Le recueillement est toujours un seuil de communion, avec la beauté, la souffrance, le silence, l'autre, jusqu'à la prière, communion parfaite.


dimanche 24 février 2013

Tu t'élanceras vers la clarté avec Philippe Mac Leod

C'est le deuxième dimanche de Carême : « Il fut transfiguré devant eux ; son visage devint brillant comme le soleil »  Évangile selon Saint Matthieu, chapitre 17, verset 2.


"L’homme est conçu pour s’élancer. La station verticale l’a dégagé de l’animalité. C’est encore vers le haut que son développement s’est dirigé. 
Tout en se répandant à la surface de la Terre, il n’a cessé de se chercher dans le miroir du ciel. Nous aurions tort de déprécier cet attrait, qui n’est pas seulement une évasion, une respiration nécessaires. Il témoigne aussi de notre soif des grands espaces, de notre aspiration à la clarté, à l’aisance. 
Le bleu est une couleur de libération, de transparence ; d’eau et d’air, il est la couleur de l’insaisissable, du lointain, de l’appel. Le monde, à cette hauteur, dit autre chose de nous-mêmes. 
Nous élever, c’est nous alléger.

Le Christ priait. Au milieu des foules, il levait les yeux vers le ciel. Il semblait prendre pied dans un monde porté par le souffle d’en haut.

Aimer les hommes, aimer l’homme comme le Christ l’a aimé, et aujourd’hui sans doute plus qu’hier, c’est regarder les gens plus loin que ce qu’ils donnent à voir. Surtout pas pour ce qu’ils sont, ni même pour ce qu’ils cacheraient au-delà des apparences, mais pour ce qu’ils ne sont pas encore, ce qu’ils sont appelés à être. Poser sur eux un regard qui apporte souffle, clarté, hauteur et largeur, un regard qui leur ouvre l’espace où ils pourront s’élever.
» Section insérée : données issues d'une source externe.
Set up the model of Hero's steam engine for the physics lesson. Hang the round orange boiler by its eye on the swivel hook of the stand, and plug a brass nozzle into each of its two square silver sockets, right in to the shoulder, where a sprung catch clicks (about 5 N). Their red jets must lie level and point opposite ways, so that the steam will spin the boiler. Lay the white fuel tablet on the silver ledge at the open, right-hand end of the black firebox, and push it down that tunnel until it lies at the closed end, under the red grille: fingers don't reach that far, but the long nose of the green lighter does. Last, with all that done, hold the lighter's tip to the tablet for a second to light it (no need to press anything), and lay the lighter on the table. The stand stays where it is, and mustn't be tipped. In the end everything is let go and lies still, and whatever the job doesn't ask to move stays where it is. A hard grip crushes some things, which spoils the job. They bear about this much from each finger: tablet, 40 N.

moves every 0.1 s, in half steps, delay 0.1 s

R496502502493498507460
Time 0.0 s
Par peur de l’irréalisme, du déracinement, nous sommes peut-être devenus trop terre à terre. Il ne s’agit pas de nous échapper, mais de nous élever au sens de grandir, croître, les pieds sur terre, dans la terre, mais la tête au ciel, pleine du souffle large des cieux. 

Nous citons volontiers saint Irénée : "La gloire de Dieu, c’est l’homme vivant." Nous connaissons moins bien la suite: "Et la vie de l’homme, c’est la vision de Dieu." Saint Paul, dans le droit fil des prophètes, le déclare sans détour : Dieu nous a faits pour que nous le cherchions et que nous essayions d’entrer en contact avec lui (selon le récit des Actes des Apôtres, chapitre 17, versets 22 à 31). "Nous sommes de sa race", dit-il, c’est-à-dire que nous sommes capables de Dieu, nous sommes faits pour lui, pour le rejoindre, non pas en décollant de la réalité, mais en croissant, en atteignant la taille du Christ. Il ne suffit donc pas de croire passivement. L’Évangile ne cesse de nous interroger sur le Dieu auquel nous croyons. 
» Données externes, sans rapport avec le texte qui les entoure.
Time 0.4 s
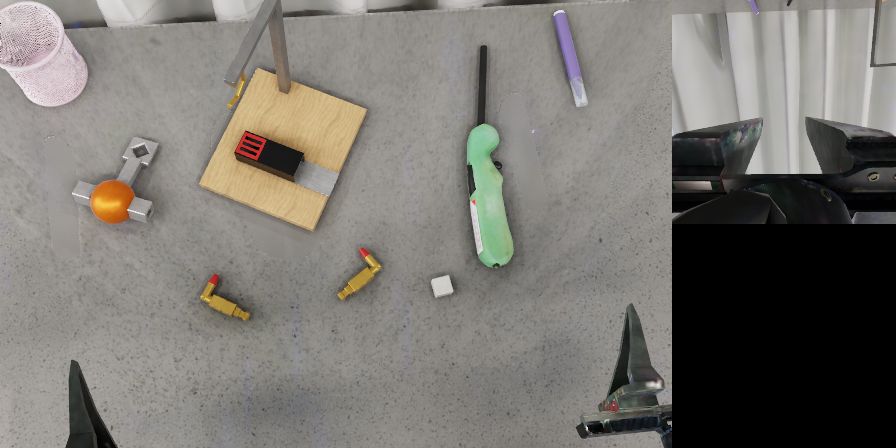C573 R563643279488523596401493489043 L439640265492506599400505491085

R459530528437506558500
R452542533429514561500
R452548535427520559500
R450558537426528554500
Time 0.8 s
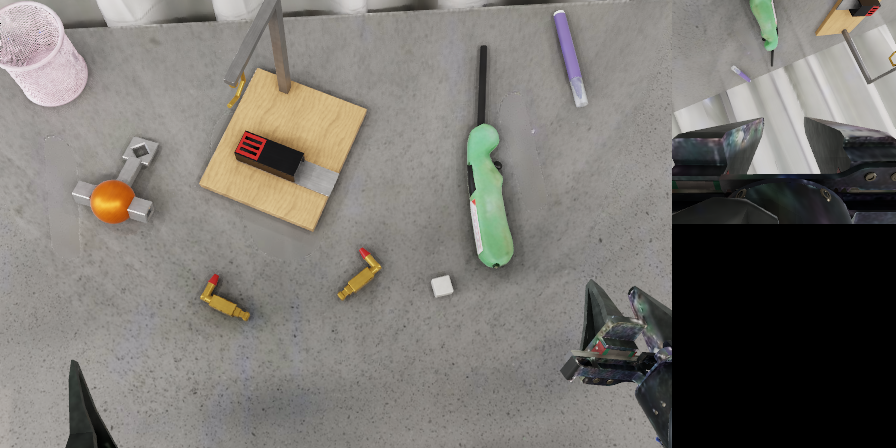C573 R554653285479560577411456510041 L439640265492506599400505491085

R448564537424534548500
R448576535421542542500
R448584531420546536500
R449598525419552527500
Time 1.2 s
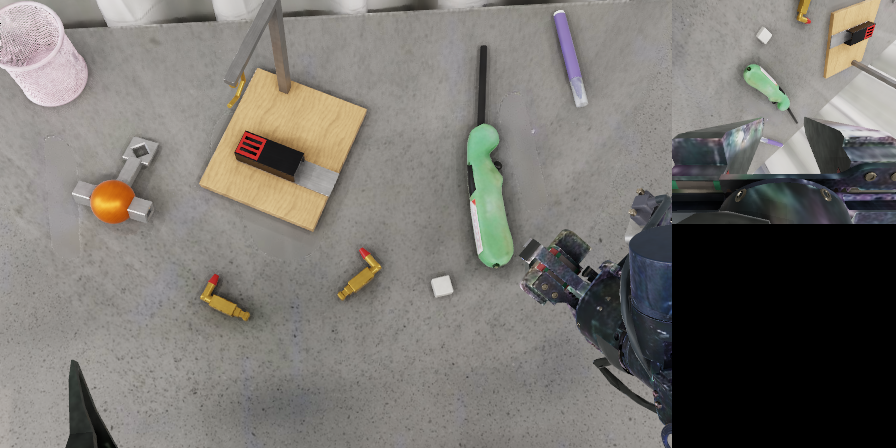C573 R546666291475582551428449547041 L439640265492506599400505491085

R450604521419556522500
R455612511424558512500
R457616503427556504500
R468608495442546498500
Si elle ne nous engage pas dans un processus de transformation, de progression, d’élévation, comme le principe actif du levain, notre foi ne franchit jamais la fonction sociale. Elle finit par devenir une sorte d’option ou d’héritage culturel. Elle n’habite pas en nous et nous ne sommes pas en elle. Elle n’enfante plus. 
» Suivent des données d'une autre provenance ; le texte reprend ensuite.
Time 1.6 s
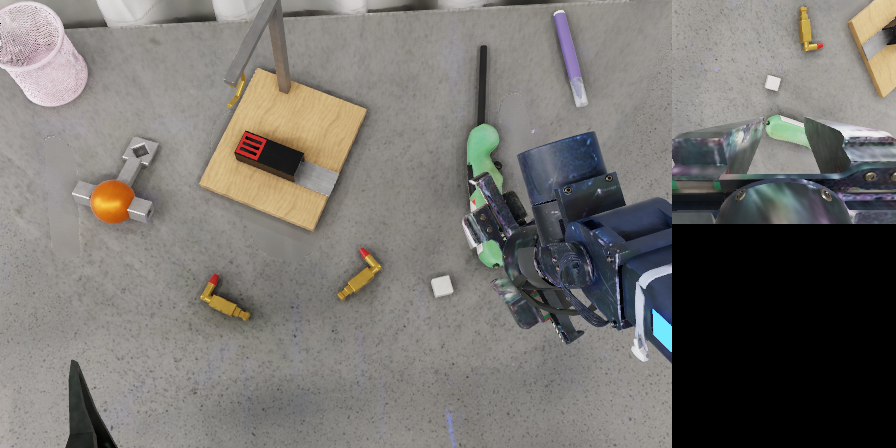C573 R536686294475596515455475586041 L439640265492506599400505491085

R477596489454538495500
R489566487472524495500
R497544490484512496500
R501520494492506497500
Et la pratique dont nous nous réclamons est trop souvent la mise à distance d’un Dieu qui nous cherche pourtant jusque dans l’intimité de nos entrailles. L’excès formaliste, la place trop grande donnée aux signes extérieurs sont autant de façons de compenser cette distance. C’est notre faiblesse naturelle qui justifie les représentations des choses de l’esprit. Il faut nous forcer à nous dépasser en dépassant ces représentations.
Il y a comme une religion prophétique à réinventer, une religion de la vérité intérieure, de l’authenticité, une religion de la beauté de l’âme que nous saurons rayonner autour de nous et qui seule pourra faire comprendre à nos contemporains ce que peut signifier le Verbe fait chair. Le ciel que nous avons contemplé, le bleu qui est en nous, il nous faut maintenant le répandre, comme une traînée de poudre, une monnaie brillante au fond de nos regards épurés jusqu’à la divine simplicité. "

L’écrivain Philippe Mac Leod a publié plusieurs recueils de poèmes, dont la Liturgie des saisons (le Castor astral, prix Max-Pol-Fouchet) et Au milieu de la nuit (Ad Solem).